True Fiction by Lee Goldberg: A Writer on the Run

True FictionTrue Fiction

by Lee Goldberg
Series: Ian Ludlow Thrillers, #1

Kindle Edition, 248 pg.
Thomas & Mercer, 2018
Read: July 20 – 21, 2018

“Sorry I’m late,” Ian said. “I’ve been on the run all morning.”

It was a line worthy of Clint Straker and Ian knew it. He couldn’t stop being a writer, always thinking of the next line in one of his thrillers. But he was living a thriller now and it was no thrill at all.

This is one of those books that’s super easy to write about — if you like the premise of the book, you’ll like the book. It’s just that simple. The tricky part is finding someone who wouldn’t like this premise.

Ian Ludlow, television writer turned thriller novelist, can’t believe his eyes — a terrorist attack in Hawaii went exactly the way that he designed and he’s pretty sure that someone is trying to kill him. Ludlow was part of a group of writers (movie, TV, novelists) that came up with some scenarios for the CIA that terrorists might use, so the CIA could design counter-measures. This is a thing that actually happened (maybe still does) following 9/11, because writers have much better imaginations than government employees do. One of those scenarios is playing out in real life and Ludlow doesn’t know what to do. Clearly someone out there doesn’t want Ludlow spreading the word that he’s the source for this attack.

Before he realizes what’s happening, Ludlow is running for his life and has dragged Margo along with him. Margo’s a dog-sitter, house-sitter, aspiring musician, and occasionally drives authors visiting Seattle to their signings. That’s how this poor girl gets sucked into Ludlow’s mess — she saves his life (and then he returns the favor), dooming her to having to run with him.

Add in some over-the-top villains (I hope, see below), and Goldberg’s signature wit and solid writing, and you’ve got yourself a winner.

This is a fast fun ride featuring about the most unlikely of all thriller protagonists. Ian Ludlow isn’t really in any kind of shape; he has no skills with hand-to-hand combat, cars, or weapons — his people skills are suspect, really; all he has going for him is a pretty agile mind. Margo’s a little better off, but not much. They quickly run to the home of one of Ian’s friends who lives off of the grid and is paranoid enough he’ll believe their story. Which may not really be the strongest of qualifications, but they can’t afford to be choosy. The three of them will have to figure out a way to survive — and possibly stop whoever it was behind the attack.

Does anyone else remember Condorman? The Disney film about a comic book writer/artist who accidentally (very accidentally) becomes a super-spy? I was 7 or 8 when it came out and loved it. Anyway, I had a flash-back to that when Ludlow stumbles his way into taking out one of the many assassins that come after him — one of the many times I had an honest audible response to this book (not a book I recommend reading in an ICU ward, for what it’s worth, people tend not to like noises there).

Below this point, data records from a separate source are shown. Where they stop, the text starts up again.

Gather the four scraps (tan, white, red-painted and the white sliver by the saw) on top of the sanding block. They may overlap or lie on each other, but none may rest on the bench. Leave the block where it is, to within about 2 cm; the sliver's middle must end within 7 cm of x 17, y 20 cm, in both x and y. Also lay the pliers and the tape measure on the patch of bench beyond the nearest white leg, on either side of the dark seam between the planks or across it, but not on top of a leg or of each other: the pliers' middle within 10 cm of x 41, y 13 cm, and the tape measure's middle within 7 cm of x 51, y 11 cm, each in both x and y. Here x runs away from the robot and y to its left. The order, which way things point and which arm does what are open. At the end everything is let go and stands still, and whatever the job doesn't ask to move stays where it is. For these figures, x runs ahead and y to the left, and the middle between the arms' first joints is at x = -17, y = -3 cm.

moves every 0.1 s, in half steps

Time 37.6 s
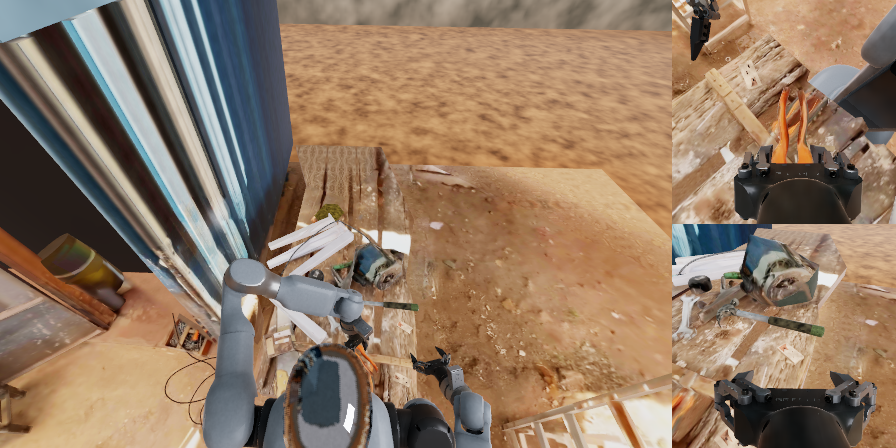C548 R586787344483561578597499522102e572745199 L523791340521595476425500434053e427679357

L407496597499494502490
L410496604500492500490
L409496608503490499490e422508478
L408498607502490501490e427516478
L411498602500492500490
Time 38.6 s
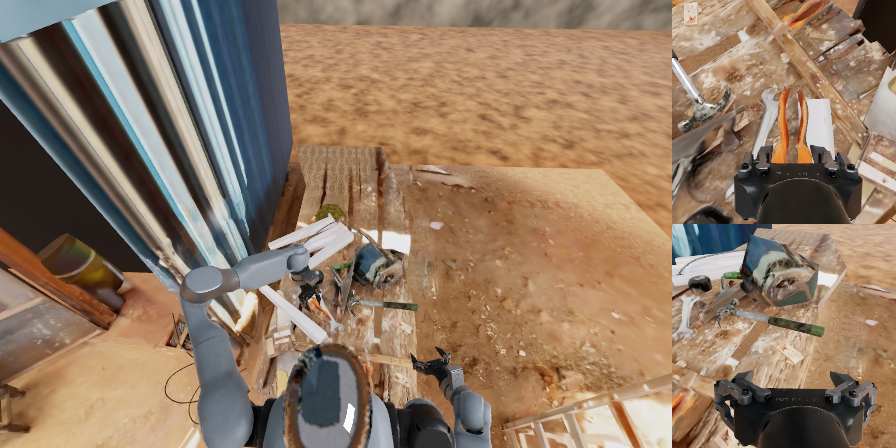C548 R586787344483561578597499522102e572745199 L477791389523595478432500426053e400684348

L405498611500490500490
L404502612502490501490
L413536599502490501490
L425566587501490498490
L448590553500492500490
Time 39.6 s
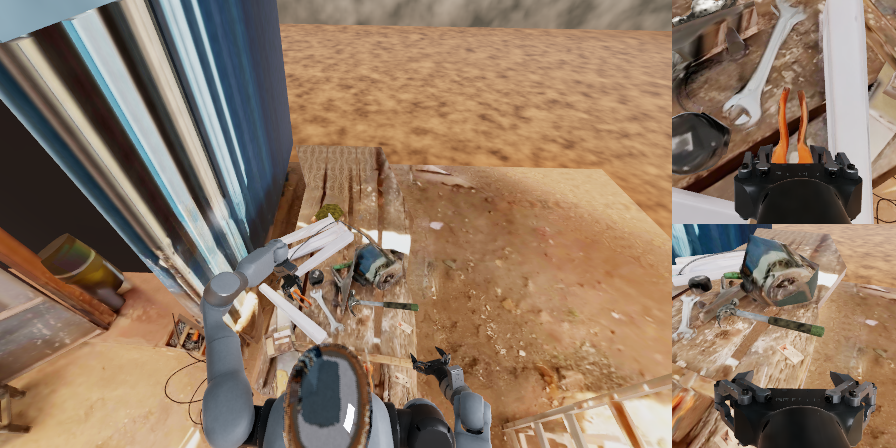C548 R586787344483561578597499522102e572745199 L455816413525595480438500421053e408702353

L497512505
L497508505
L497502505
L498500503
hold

Now, I called the villains over-the-top. I’m not really sure they are — they seem over the top, but there’s a little part of me wonders how hard it really would be for someone to pull off something like this. John Rogers, of Leverage, frequently talked about how some of their over-the-top bad guys were watered down versions of the real thing (because no one would believe the real thing). Take my word for it, I don’t have time to track him down saying it. Let’s put it this way — they’re perfect for this book, and like just about every thriller villain ever, it’s best that they stay inside the book.

While he’s telling a very fun story, Goldberg takes a little bit of time to satirize thrillers, thriller writings, and thriller heroes — I loved every bit of that. It helps that Goldberg writes and reads the same books he’s satirizing, so you know he does it with love and honesty. Some of the excerpts from Ludlow’s books are just awful, it must’ve been hard to write (but so much fun). Ditto for the TV shows that Ian’s friend Ronnie starred in, I really hope that those are things that Goldberg made up for this book (and fear they aren’t).

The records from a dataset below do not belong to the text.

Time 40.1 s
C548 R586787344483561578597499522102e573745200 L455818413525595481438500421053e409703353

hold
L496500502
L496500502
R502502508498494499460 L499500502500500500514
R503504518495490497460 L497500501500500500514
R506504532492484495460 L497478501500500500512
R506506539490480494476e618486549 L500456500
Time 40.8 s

This feels like Goldberg and Evanovich’s Fox & O’Hare books, or maybe The Man with the Iron-On Badge (which features a protagonist only slightly more likely than Ian) — not his more serious work like King City. The story moves quickly, deftly and will leave you smiling — I can’t imagine Goldberg writing a disappointing book at this point, I just don’t think he can. Pick this up, you will be entertained.